Error during calculation of age based on Polish PESEL in Python Pandas?-CodePudding

I have Data Frame in Python Pandas like below with str values:

NR
--------
910517196
921122192
020612567

And I try to calculate age based on values in column "NR" using below code:

ABT_DATE = pd.Timestamp(year=2021, month=6, day=30)
df['age'] = (ABT_DATE - pd.to_datetime(df.NR.str[:6], format = '%y%m%d')) / np.timedelta64(1, 'Y')
df["age"] = df.age.astype("int")

Logic of above code is: take 6 first numbers from df from column "NR" and calculate age based on that, because for example: 910517196 (first 6 numbers) is 1991-05-17.

Nevertheless, when I try to use my code I have error like below:

ValueError: unconverted data remains: 20

My DataFrame has over 400k rows so it is difficult to check all rows, but I am sure I do not have NaN and years months and days are in the correct intervals.

As you can see on below sample this code is correct and should works, why it works on small sample code and does not work on my over 400k rows Data Frame?

df = pd.DataFrame({"NR" : ["95050611475", "00112575862"]})
df['age'] = (ABT_DATE - pd.to_datetime(df.NR.str[:6], format = '%y%m%d')) / np.timedelta64(1, 'Y')
df["age"] = df.age.astype("int")
df

How can I repair my big Data Frame to be able to use my code in Python Pandas ?

CodePudding user response：

You probably have some bad formatted rows.

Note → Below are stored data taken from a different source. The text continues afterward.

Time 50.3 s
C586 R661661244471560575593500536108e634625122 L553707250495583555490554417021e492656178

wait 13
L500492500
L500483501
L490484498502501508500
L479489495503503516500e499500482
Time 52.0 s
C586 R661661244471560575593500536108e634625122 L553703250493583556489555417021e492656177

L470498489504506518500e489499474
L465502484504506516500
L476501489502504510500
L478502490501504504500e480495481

To find them, I suggest you to use to_datetime with errors='coerce' as parameter. All unconverted values are set to NaN. So you can a boolean mask m to find bad values.

df = pd.DataFrame({"NR" : ["95050611475", "00112575862", "badformat"]})

m = pd.to_datetime(df.NR.str[:6], format='%y%m%d', errors='coerce').isna()
print(df[m])

# Output:
          NR
2  badformat